Buried in the budget: Dozens of new policies included in state spending plan

Connecticut lawmakers approved a new state budget Tuesday that includes historic tax cuts. But buried in the massive 832-page document are dozens of major policy changes.

John Craven

Jun 6, 2023, 11:31 PM

Updated 349 days ago


Connecticut lawmakers approved a new state budget Tuesday that includes historic tax cuts. But buried in the massive 832-page document are dozens of major policy changes. Here’s a look at a few of them:
Lawmakers included a new Connecticut Voting Rights Act that bans discriminatory voting laws.
“I want to make sure nobody is disenfranchised for reasons they can't get to the voting place, that they can't understand the language,” said Gov. Ned Lamont.
The Connecticut Voting Rights Act’s protections include: 
  • Launching a “preclearance” program requiring local governments with a record or other signs of discrimination to prove that certain voting changes won’t harm voters of color before they can go into effect. 
  • Providing new legal tools to fight discriminatory voting rules in court.  Expanding language assistance for voters with limited English proficiency. 
  • Creating strong protections against voter intimidation, deception or obstruction. 
  • Establishing a central hub for election data and demographic information to increase transparency and help Connecticut voters fight for accessible elections. 
  • Instructing judges to construe state and local laws and rules in a pro-democracy manner to make the fundamental right to vote as accessible as possible.
Another provision would let certain firefighters who get cancer on the job finally collect workers' compensation. Many lobbied for the change earlier this year.
West Haven fire chief James O’Brien said he’s even seeing cancer in healthy firefighters.
“We've had young firefighters – you know, 30 years old and so – with these cancers,” he told News 12 in December 2021.
Cities and towns would have to pay the benefits; an existing Firefighters Cancer Relief Program would reimburse them within 45 days.

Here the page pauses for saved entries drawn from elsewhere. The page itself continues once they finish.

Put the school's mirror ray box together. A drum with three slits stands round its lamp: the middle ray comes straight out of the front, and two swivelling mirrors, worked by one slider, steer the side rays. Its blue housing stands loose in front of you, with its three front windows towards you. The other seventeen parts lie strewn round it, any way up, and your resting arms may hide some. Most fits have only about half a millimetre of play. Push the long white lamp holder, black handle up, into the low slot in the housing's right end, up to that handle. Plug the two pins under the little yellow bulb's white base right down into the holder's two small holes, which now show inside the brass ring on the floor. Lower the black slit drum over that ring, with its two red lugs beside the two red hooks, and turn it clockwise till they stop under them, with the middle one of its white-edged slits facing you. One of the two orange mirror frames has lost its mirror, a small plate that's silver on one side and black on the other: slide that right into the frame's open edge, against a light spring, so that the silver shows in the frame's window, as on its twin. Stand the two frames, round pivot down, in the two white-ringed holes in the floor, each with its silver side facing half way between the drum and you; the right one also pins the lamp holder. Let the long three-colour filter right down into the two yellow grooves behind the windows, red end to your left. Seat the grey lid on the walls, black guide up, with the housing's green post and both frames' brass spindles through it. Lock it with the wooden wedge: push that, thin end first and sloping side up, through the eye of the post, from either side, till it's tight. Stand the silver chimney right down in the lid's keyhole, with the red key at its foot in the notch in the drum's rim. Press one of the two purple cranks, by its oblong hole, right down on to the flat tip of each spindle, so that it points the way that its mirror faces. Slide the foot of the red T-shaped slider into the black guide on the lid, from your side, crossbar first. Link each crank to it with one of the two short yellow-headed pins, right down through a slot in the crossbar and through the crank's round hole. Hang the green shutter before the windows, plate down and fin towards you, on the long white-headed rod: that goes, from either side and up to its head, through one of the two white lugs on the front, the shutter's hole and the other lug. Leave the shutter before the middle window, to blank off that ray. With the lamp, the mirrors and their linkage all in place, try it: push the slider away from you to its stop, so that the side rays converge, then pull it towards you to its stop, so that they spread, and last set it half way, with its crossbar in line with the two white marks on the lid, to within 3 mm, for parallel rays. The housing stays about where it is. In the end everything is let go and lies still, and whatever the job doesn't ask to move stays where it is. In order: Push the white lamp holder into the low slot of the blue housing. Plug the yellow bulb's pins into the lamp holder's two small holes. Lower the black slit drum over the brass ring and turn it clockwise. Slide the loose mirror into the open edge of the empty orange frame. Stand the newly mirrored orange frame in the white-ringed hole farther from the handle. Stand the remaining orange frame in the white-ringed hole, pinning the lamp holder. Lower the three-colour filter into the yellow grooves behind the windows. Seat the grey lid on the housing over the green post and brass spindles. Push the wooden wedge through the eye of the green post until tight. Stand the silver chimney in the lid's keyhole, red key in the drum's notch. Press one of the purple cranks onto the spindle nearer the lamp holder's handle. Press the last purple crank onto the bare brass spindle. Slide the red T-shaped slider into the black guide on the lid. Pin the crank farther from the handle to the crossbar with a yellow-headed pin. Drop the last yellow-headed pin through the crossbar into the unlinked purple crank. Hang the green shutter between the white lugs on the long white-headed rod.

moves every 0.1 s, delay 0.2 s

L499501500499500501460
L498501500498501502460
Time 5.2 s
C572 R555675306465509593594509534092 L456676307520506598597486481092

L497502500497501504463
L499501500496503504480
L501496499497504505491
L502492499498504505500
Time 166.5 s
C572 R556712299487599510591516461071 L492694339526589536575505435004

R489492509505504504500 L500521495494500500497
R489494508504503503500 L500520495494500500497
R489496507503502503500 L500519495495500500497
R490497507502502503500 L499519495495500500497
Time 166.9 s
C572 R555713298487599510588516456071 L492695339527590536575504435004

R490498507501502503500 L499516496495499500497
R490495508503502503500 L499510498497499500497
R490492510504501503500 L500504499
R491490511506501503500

The fund is chronically under-funded, but the new budget injects $5 million into it.
If the fund runs out of money, firefighters could be out of luck.
“If the account becomes insolvent, the municipality has no obligation to continue providing the workers’ compensation-like compensation and benefits funded by it,” says a legislative analysis of the budget. “It is unclear how the disability retirement benefits required by the bill would be affected in these circumstances, as it appears that the bill also requires municipalities to be reimbursed for these benefits.”
The new budget also impacts who can serve as state attorney general. Currently, a person must have at least 10 years of active trial experience. But under the new qualifications, an attorney general would only have to be “engaged in the practice of law in this state for at least 10 years, either consecutively or nonconsecutively.”
The current language disqualified now-Lt. Gov. Susan Byswiewicz from running in 2010.
Earlier this session, lawmakers considered dropping the requirement to six years and the “active practice” requirement to expand the number of candidates.
Lawmakers dropped one provision that could have proven costly for auto dealers. They would have had to pay customers up to $5,000 in cash and credits if their new car was stolen three to five years after purchase.
Dealers also would have been required to etch a vehicle identification number on major car parts, in an effort to curb catalytic converter thefts. The requirement had previously been dropped out of another bill on catalytic converter thefts.
These extra policy provisions are part of the “implementer” – language that actually implements the state budget. Sometimes it becomes a last-minute “wish list” of ideas and bills that didn't pass elsewhere.
Much of Monday’s behind-the-scenes budget negotiations revolved around removing several parts of the implementer, including changes to the federal drug pricing program and a new tax credit for people making donations to private schools.
“The minute we got that implementer, it was sort of a ‘Hell no,’” said state Rep. Vin Candelora (R-North Branford), the Connecticut House GOP leader. “As we discussed some of the provisions, we came to understand them.”